For the research, one image was used for each year of analysis.

  • A LANDSAT 7 image from 2002;
  • 9 LANDSAT 5 images referring to time series between 2003 and 2011;
  • 8 LANDSAT 8 images referring to time series between 2014 and 2021;
  • 7 images from SENTINEL 2 referring to the time series between 2016 and 2022.

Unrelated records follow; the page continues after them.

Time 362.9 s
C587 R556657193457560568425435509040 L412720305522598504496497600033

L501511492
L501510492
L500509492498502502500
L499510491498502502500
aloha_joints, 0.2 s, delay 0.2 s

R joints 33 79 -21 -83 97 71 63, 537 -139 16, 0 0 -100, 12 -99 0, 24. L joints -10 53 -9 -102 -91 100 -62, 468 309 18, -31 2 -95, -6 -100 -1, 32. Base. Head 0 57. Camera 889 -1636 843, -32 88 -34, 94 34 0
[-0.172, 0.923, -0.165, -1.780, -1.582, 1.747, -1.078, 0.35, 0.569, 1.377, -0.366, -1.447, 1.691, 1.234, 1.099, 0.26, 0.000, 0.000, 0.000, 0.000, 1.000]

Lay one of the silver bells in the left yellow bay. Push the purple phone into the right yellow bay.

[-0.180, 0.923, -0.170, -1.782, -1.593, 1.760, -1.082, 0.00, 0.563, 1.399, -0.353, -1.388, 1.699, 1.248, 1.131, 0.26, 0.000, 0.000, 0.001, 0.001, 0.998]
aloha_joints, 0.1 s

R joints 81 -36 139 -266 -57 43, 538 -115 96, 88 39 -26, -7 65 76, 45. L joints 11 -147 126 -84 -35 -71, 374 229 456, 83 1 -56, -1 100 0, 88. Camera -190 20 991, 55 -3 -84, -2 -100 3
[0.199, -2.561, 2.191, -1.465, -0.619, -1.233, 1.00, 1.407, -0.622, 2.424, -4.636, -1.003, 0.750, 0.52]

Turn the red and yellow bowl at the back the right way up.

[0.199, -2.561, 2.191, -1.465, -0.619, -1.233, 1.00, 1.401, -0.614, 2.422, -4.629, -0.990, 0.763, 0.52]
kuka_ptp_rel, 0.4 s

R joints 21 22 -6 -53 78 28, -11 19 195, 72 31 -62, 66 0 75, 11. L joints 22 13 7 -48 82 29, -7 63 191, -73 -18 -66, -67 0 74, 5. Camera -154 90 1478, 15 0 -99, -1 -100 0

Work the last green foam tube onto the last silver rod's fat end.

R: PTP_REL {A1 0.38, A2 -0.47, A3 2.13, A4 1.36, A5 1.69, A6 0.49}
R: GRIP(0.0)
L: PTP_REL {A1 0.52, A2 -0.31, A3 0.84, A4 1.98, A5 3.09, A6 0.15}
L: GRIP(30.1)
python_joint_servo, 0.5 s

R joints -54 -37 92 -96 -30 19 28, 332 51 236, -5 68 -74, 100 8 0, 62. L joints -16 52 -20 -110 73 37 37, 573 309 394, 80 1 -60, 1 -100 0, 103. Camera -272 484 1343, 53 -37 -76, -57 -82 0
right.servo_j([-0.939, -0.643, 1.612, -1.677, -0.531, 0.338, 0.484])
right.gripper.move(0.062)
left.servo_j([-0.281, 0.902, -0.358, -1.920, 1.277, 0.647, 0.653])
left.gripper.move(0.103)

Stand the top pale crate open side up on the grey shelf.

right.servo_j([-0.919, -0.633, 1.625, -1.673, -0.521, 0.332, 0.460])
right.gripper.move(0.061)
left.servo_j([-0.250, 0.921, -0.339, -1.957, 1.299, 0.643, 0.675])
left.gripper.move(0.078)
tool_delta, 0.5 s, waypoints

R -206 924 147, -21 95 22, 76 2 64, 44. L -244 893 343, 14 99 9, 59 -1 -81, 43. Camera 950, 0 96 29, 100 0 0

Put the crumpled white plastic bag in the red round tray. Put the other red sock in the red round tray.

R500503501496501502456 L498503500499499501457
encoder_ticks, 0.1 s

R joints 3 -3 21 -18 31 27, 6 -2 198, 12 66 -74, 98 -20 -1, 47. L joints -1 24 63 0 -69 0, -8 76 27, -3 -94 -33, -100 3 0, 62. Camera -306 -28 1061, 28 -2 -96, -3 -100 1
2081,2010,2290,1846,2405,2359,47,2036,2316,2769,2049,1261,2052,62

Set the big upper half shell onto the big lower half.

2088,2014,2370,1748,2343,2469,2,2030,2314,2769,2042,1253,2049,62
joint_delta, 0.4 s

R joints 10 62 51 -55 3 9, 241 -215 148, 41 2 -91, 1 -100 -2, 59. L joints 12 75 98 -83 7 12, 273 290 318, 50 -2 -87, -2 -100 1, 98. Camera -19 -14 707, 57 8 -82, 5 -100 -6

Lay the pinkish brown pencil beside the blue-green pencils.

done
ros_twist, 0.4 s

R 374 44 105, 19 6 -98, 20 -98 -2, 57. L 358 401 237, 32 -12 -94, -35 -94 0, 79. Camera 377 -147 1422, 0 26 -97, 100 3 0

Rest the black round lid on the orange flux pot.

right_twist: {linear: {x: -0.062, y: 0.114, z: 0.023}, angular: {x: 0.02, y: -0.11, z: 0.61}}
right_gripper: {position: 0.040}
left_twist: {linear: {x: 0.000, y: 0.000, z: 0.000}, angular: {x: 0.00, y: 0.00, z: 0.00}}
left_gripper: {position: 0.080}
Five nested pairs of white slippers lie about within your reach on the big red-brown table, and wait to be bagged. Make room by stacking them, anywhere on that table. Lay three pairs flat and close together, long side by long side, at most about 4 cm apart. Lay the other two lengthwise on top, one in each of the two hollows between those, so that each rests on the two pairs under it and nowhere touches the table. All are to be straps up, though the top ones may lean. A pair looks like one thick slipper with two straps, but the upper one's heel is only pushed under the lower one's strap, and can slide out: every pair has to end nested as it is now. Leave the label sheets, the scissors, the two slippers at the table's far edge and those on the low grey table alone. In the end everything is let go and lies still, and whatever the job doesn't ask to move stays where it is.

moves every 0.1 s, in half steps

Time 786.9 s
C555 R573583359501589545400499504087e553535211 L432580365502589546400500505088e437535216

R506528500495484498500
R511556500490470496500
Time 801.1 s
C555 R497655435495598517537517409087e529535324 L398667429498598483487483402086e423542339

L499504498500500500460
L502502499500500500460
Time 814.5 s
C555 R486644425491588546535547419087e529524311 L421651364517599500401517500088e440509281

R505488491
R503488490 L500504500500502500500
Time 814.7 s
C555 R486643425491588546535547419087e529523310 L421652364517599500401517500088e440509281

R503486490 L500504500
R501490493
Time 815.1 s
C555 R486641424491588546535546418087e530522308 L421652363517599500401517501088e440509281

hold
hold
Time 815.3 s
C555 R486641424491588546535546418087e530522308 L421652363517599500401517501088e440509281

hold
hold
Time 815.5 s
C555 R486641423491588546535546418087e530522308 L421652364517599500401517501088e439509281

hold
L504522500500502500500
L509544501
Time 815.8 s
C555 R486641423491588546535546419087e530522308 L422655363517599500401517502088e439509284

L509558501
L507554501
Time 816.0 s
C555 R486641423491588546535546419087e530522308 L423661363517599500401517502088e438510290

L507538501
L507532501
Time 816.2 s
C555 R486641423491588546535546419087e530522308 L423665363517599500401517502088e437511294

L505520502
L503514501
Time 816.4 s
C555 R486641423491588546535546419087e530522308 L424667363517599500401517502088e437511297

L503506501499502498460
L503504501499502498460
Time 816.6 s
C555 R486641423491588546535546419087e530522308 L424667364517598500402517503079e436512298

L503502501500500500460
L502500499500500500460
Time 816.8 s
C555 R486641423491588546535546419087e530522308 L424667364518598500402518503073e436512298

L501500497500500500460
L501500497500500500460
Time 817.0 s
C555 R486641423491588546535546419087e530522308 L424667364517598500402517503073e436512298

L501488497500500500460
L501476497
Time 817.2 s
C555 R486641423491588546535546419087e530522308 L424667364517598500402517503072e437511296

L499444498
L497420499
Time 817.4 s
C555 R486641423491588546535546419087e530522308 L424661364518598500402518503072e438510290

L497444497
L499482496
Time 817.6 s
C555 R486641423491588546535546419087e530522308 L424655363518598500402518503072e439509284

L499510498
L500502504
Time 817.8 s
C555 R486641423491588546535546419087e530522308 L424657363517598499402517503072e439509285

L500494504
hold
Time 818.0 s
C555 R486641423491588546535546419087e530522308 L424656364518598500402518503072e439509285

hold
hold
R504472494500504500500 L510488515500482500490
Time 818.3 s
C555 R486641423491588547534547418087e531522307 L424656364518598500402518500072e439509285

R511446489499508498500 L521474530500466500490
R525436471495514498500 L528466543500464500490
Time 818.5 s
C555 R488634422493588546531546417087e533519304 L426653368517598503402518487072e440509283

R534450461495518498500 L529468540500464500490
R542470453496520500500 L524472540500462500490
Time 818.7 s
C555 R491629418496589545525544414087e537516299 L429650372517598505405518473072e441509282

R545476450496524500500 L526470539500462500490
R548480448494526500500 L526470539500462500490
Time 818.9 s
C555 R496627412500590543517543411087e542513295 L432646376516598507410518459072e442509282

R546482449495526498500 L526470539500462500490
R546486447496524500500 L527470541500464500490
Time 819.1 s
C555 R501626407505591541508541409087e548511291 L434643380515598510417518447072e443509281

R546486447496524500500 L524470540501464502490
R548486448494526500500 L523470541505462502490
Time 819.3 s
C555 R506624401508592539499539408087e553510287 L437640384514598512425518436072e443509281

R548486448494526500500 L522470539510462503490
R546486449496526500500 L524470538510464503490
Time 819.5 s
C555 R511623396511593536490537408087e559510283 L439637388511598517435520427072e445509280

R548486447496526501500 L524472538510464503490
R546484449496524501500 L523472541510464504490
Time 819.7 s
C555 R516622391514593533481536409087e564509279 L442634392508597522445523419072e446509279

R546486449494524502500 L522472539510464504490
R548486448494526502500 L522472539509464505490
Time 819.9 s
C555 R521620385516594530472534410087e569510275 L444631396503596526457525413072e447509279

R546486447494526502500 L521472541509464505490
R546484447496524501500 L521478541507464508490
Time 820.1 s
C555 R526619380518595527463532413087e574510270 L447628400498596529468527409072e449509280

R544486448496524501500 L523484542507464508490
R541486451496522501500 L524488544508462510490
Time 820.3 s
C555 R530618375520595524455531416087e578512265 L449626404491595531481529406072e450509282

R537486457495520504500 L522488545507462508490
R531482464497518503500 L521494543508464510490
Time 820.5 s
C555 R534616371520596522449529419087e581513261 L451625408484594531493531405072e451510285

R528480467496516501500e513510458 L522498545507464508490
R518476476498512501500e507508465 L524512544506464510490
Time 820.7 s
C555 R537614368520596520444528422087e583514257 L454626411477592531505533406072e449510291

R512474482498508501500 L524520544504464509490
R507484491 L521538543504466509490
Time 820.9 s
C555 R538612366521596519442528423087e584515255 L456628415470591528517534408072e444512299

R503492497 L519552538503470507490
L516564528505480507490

Here is an demo of the code used on google earth engine to select this images:

// Define the coordinates of the vertices of the polygon representing the study area
var shapefile = ee.FeatureCollection("projects/santarem-ic/assets/shapefile-santarem");

// Add shapefile to map with default style and center the map
Map.addLayer(shapefile, {}, 'Shapefile');
Map.centerObject(shapefile, 12);

// Dictionary to store image collections by year
var collectionsByYear = {};

// Load LANDSAT images from the collection for each year
for (var year = 2002; year <= 2023; year++) {
  var startDate = year + '-01-01';
  var endDate = year + '-12-31';
  
  var yearCollection;
  
  // Which Landsat collection to use for each year range
  if (year === 2002) {
    yearCollection = ee.ImageCollection('LANDSAT/LE07/C01/T1'); // LANDSAT7
  } else if (year >= 2003 && year <= 2011) {
    yearCollection = ee.ImageCollection('LANDSAT/LT05/C01/T1'); // LANDSAT5
  } else {
    yearCollection = ee.ImageCollection('LANDSAT/LC08/C01/T1');
  }
  
// Apply common filters to the image collection: restrict images to the study area, select images within the specified date range, and sort them chronologically. Then, clip each image to the study area boundaries.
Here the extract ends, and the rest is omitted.